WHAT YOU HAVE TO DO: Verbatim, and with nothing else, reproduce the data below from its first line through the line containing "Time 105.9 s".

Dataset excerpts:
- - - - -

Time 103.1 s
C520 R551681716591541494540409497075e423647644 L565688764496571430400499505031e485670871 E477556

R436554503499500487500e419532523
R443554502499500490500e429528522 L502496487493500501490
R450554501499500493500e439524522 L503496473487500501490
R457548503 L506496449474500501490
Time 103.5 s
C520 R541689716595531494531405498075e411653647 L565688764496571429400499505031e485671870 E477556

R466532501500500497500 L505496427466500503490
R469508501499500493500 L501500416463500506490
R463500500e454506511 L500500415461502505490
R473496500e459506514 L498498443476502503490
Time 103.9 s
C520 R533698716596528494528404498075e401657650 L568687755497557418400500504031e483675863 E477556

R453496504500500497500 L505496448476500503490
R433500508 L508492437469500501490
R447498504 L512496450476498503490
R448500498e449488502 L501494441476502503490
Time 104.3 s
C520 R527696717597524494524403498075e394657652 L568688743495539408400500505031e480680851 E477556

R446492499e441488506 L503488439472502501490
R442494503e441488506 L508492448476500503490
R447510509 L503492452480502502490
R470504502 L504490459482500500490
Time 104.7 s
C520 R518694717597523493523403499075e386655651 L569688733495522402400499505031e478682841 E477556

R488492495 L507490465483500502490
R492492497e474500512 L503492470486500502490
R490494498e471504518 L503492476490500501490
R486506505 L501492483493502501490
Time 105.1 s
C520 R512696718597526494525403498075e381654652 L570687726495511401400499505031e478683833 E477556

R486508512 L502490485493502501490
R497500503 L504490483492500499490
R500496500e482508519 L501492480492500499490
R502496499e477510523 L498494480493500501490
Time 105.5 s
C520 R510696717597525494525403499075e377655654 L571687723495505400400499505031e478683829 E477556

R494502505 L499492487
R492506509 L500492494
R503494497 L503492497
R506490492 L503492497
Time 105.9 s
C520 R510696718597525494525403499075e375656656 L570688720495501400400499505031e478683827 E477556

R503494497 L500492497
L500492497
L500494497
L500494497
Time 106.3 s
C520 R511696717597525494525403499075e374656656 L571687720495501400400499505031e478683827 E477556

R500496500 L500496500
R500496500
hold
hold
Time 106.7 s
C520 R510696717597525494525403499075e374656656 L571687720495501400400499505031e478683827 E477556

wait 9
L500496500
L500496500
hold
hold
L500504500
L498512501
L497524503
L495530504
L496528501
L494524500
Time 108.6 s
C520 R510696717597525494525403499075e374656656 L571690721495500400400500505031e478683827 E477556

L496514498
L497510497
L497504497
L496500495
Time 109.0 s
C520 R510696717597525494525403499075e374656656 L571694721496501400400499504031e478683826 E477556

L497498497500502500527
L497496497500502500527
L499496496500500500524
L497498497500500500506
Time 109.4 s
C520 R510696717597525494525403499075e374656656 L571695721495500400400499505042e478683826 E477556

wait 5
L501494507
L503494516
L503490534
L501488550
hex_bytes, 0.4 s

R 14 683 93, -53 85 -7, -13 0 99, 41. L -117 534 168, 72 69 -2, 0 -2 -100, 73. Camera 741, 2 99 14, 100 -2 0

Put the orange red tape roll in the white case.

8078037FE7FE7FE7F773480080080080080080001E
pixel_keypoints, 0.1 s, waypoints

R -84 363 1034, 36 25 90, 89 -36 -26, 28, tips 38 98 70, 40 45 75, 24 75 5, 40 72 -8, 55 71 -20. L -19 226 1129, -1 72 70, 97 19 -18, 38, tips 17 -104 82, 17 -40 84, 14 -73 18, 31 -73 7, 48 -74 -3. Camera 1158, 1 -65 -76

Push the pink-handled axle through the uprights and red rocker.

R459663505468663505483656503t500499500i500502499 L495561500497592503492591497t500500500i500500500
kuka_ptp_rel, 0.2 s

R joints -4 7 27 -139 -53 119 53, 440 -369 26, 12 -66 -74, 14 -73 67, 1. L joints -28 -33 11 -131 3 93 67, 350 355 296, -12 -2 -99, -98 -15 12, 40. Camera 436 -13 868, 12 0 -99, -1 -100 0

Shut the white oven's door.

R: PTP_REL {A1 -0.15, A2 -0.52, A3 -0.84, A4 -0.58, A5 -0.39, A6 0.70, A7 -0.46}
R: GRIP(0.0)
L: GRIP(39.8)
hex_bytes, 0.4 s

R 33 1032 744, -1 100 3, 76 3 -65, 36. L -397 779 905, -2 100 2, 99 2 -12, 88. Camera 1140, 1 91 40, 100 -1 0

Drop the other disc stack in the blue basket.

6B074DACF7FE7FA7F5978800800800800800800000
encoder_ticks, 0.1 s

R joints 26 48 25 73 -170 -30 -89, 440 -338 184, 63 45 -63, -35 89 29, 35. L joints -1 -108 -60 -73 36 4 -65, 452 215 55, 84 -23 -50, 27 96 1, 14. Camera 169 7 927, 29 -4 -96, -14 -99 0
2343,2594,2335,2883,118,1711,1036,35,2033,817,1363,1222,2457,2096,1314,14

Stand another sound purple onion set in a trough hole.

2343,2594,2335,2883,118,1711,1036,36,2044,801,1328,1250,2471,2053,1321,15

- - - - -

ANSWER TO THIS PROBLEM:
Time 103.1 s
C520 R551681716591541494540409497075e423647644 L565688764496571430400499505031e485670871 E477556

R436554503499500487500e419532523
R443554502499500490500e429528522 L502496487493500501490
R450554501499500493500e439524522 L503496473487500501490
R457548503 L506496449474500501490
Time 103.5 s
C520 R541689716595531494531405498075e411653647 L565688764496571429400499505031e485671870 E477556

R466532501500500497500 L505496427466500503490
R469508501499500493500 L501500416463500506490
R463500500e454506511 L500500415461502505490
R473496500e459506514 L498498443476502503490
Time 103.9 s
C520 R533698716596528494528404498075e401657650 L568687755497557418400500504031e483675863 E477556

R453496504500500497500 L505496448476500503490
R433500508 L508492437469500501490
R447498504 L512496450476498503490
R448500498e449488502 L501494441476502503490
Time 104.3 s
C520 R527696717597524494524403498075e394657652 L568688743495539408400500505031e480680851 E477556

R446492499e441488506 L503488439472502501490
R442494503e441488506 L508492448476500503490
R447510509 L503492452480502502490
R470504502 L504490459482500500490
Time 104.7 s
C520 R518694717597523493523403499075e386655651 L569688733495522402400499505031e478682841 E477556

R488492495 L507490465483500502490
R492492497e474500512 L503492470486500502490
R490494498e471504518 L503492476490500501490
R486506505 L501492483493502501490
Time 105.1 s
C520 R512696718597526494525403498075e381654652 L570687726495511401400499505031e478683833 E477556

R486508512 L502490485493502501490
R497500503 L504490483492500499490
R500496500e482508519 L501492480492500499490
R502496499e477510523 L498494480493500501490
Time 105.5 s
C520 R510696717597525494525403499075e377655654 L571687723495505400400499505031e478683829 E477556

R494502505 L499492487
R492506509 L500492494
R503494497 L503492497
R506490492 L503492497
Time 105.9 s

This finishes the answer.